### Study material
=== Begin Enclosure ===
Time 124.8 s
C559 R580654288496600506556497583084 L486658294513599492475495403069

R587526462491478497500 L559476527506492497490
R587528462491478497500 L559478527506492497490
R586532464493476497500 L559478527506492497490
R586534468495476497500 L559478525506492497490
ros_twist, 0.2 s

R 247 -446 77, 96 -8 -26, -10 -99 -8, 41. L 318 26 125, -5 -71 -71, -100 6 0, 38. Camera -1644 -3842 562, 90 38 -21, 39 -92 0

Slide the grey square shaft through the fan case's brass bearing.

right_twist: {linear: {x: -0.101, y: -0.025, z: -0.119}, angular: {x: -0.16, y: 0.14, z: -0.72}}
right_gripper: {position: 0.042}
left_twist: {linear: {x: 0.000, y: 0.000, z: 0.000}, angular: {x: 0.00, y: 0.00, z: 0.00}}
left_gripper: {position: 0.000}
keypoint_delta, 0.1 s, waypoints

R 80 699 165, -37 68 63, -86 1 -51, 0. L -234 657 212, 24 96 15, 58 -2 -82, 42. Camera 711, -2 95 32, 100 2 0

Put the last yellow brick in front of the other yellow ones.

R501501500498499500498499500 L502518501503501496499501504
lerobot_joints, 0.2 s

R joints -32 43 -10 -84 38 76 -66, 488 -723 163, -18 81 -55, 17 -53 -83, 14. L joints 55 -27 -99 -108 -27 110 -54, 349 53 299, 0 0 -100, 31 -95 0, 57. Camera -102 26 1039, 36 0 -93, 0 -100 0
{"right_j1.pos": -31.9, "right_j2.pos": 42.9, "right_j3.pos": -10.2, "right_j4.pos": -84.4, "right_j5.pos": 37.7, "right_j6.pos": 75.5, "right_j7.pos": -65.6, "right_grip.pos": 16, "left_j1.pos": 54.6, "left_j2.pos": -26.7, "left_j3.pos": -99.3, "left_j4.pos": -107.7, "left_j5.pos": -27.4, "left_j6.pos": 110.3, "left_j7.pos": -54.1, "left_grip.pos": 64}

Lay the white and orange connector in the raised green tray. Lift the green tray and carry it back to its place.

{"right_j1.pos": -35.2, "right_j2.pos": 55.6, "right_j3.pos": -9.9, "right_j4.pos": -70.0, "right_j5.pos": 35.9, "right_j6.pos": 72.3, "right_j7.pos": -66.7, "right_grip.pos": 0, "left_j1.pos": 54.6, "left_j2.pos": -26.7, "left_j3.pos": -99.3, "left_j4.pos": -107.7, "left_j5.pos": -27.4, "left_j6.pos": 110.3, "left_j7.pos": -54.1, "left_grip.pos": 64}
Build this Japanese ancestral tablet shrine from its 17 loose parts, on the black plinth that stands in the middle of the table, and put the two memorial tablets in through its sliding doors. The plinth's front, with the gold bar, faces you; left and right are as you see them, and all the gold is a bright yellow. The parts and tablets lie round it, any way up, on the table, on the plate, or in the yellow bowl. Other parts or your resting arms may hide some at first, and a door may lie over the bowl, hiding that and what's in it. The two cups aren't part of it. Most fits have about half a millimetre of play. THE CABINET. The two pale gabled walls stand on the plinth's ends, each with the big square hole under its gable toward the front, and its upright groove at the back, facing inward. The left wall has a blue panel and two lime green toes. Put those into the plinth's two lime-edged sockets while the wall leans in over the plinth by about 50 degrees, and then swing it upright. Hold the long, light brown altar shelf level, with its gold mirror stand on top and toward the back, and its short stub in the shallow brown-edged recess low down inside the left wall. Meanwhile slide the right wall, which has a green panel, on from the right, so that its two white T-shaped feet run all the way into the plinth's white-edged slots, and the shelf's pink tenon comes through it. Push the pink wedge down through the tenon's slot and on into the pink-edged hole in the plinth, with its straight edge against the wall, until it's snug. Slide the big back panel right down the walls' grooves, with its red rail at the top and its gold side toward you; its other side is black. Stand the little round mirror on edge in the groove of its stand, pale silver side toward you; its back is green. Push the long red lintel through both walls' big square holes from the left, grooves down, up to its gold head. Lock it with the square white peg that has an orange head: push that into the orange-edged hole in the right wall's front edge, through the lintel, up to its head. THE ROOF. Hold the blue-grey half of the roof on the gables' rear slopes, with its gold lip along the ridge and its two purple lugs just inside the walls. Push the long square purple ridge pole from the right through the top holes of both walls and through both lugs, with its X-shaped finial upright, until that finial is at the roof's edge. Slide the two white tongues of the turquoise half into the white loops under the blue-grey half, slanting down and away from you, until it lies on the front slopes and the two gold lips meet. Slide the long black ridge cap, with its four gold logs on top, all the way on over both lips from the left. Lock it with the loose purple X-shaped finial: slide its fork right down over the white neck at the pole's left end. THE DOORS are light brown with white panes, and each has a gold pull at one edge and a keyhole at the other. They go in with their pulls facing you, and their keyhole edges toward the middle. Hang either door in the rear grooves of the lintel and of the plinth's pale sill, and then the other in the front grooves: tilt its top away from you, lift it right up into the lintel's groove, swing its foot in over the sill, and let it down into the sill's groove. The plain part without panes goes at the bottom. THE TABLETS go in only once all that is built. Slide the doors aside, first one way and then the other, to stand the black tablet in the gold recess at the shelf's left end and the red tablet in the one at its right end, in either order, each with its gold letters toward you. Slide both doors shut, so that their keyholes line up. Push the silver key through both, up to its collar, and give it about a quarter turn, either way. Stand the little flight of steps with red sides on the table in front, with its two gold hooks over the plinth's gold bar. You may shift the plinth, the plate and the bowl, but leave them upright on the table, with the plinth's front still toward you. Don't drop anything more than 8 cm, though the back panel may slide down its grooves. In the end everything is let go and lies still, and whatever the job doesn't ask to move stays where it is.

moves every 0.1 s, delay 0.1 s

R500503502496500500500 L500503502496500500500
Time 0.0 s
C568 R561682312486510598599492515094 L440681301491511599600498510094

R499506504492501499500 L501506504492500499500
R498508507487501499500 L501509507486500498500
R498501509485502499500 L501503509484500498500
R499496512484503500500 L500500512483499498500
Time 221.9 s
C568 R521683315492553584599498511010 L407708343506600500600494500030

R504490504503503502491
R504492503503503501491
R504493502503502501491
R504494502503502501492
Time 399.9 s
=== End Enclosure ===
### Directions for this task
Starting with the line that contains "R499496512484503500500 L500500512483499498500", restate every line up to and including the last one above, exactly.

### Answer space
R499496512484503500500 L500500512483499498500
Time 221.9 s
C568 R521683315492553584599498511010 L407708343506600500600494500030

R504490504503503502491
R504492503503503501491
R504493502503502501491
R504494502503502501492
Time 399.9 s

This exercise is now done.